In 1933 it was suggested to Meier that he might apply for the post of headmaster of Bedales, following the decision by the Founder, J H Badley, to step down after 40 years as head. He was eventually appointed and took up the post in Autumn 1935. The difficult years of the Second World War left him exhausted, and in the spring of 1945, just as the war in Europe was coming to an end, he fell ill with pneumonia. Though he made a rapid recovery, thanks to the newly introduced drug M & B, he decided to retire from Bedales at the end of the following academic year. Writing of Meier's years of headship, HM Schools Inspector Roy Wake wrote: "There are people who have overlooked Freddy Meier, and not realised how considerable his achievement was. Twice over he rescued the school – restoring numbers and financial stability when he first came and again in piloting it through the years of the war".

In 1946 he joined the staff of London Institute of Education as head of the Physical Science Department. He was still working there when in 1954 he died suddenly from a blood clot following a prostate operation.

== Teaching methods and influence ==

Meier believed that physics should be taught not just through theoretical explanation but with practical, preferably hands-on, experiments that demonstrated in a simple and direct way the principles involved. But the necessary apparatus, if available at all, was often expensive and sometimes too delicate for students to use themselves. Meier set about designing and then making his own apparatus, using a variety of cheap readily-available materials and a good deal of ingenuity. He recycled long before it was fashionable to do so. His ideas were already well developed by the time he left Rugby. At Bedales the duties of headmaster left him little time for teaching, though he was able to teach a small 6th form physics class, but he spent what time he could, particularly in the school holidays, further developing teaching apparatus. He became well known in the Science Masters' Association (S.M.A.), of which he was a keen and active member, for his enthusiasm and skill in pursuing this aspect of physics teaching.

At the Institute of Education he had full scope for further developing his ideas and bringing them to a wider audience. In the academic year 1948–49, for example, he gave a presidential address at the Royal Institute to the London Association of Science Teachers, gave two series of lectures for Kent Science teachers and two lectures to the S.M.A., all the lectures being illustrated with experiments, and arranged three exhibitions of apparatus and experiments.

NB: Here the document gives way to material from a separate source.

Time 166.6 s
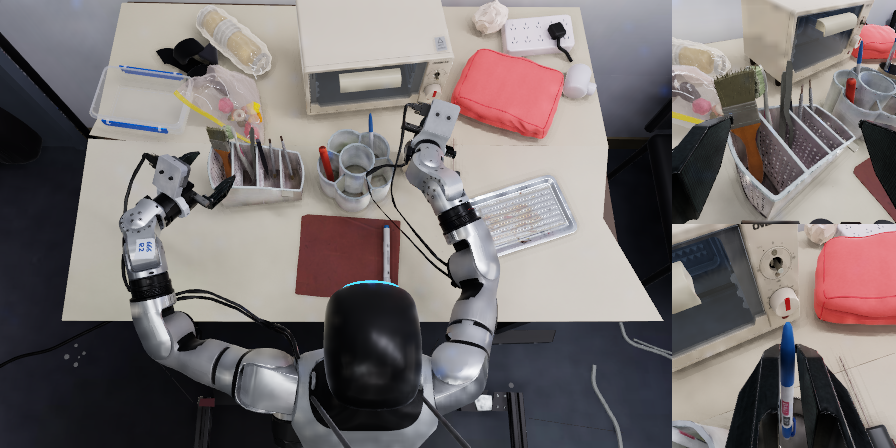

In 1951 he was invited to join a sub-committee of the S.M.A. which was looking into the feasibility of making it possible to use a particular M.K.S system in school science teaching. The sub-committee's report, which was published in 1954 under the title The Teaching of Electricity with special reference to the use of M.K.S units, included a large section on experiments and the making of the necessary apparatus. In his preface, the chairman of the sub-committee wrote:
"Above all we owe a great debt of gratitude to the late F.A.Meier, who was responsible for the lion's share of the experiments in this Report. His enthusiasm and boundless energy have brought within the scope of every school laboratory experiments (such as the Lorenz determination) which, although fundamental to the understanding of electricity, had previously been regarded as the perquisite of institutions such as the National Physical Laboratory. For him, a difficulty was merely a challenge, something to be overcome".

Meier's early engineering training and personal DIY skills meant he was well equipped to practise what he preached. But one criticism sometimes levelled at this approach was that not every physics teacher, however sympathetic to his ideas, could be expected to have the necessary handyman skills to carry them out. However, his influence was considerable, and though he died some years before the Nuffield Foundation set up the Nuffield Science Teaching Project in 1962 with the object of modernising education in schools, their emphasis on the need for students to experience science themselves through practical work rather than just reading about it clearly built on his ideas, and a number of his experiments were incorporated into their proposed syllabus.